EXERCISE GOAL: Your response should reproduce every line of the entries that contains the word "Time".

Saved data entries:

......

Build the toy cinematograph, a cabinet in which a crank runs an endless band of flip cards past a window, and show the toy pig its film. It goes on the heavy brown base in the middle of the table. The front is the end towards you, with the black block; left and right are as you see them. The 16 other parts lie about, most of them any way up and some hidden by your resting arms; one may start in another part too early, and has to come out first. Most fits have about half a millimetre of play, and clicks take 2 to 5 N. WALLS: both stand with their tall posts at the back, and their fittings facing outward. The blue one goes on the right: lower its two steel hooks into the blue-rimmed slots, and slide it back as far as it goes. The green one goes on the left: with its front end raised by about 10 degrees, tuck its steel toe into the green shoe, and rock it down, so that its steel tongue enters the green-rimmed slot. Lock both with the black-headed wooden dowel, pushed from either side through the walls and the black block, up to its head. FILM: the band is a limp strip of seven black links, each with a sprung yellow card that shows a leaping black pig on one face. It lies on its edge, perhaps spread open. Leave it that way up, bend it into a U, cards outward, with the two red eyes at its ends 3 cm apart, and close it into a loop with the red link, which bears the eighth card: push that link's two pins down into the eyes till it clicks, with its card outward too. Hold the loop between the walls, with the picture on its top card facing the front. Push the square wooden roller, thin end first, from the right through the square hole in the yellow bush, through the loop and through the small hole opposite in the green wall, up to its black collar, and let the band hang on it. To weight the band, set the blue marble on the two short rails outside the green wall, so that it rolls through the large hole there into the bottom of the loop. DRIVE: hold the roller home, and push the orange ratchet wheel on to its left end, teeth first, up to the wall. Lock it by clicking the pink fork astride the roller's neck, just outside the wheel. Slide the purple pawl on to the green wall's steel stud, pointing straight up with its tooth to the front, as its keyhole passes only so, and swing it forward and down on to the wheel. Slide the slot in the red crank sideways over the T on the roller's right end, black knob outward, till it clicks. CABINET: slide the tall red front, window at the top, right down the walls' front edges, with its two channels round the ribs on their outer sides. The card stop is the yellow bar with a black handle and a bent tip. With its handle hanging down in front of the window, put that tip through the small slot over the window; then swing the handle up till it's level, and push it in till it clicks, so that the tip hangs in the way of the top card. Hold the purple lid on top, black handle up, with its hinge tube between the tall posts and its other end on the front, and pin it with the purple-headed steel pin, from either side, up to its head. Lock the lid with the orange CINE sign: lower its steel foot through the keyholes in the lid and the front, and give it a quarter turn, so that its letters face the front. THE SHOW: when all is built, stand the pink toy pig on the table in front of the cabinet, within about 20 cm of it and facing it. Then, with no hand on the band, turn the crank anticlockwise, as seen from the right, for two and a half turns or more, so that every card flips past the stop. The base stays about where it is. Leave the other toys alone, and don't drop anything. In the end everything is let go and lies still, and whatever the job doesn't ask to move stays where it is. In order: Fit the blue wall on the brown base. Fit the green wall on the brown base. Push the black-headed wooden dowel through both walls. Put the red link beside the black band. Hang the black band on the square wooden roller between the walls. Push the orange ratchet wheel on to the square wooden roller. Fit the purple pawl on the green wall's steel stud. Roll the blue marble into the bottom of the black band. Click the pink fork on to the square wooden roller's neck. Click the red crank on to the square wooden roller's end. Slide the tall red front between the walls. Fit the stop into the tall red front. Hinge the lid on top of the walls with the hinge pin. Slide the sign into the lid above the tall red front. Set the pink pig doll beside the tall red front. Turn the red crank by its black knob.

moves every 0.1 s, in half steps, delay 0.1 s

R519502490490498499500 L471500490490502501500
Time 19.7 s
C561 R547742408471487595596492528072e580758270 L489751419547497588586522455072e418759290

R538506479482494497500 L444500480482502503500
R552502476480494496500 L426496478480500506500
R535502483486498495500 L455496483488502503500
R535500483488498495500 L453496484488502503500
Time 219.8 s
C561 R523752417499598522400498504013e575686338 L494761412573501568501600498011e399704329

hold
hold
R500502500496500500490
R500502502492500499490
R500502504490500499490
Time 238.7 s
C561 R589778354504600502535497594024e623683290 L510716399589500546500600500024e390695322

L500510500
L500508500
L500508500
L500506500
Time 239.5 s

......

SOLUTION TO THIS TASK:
Time 19.7 s
Time 219.8 s
Time 238.7 s
Time 239.5 s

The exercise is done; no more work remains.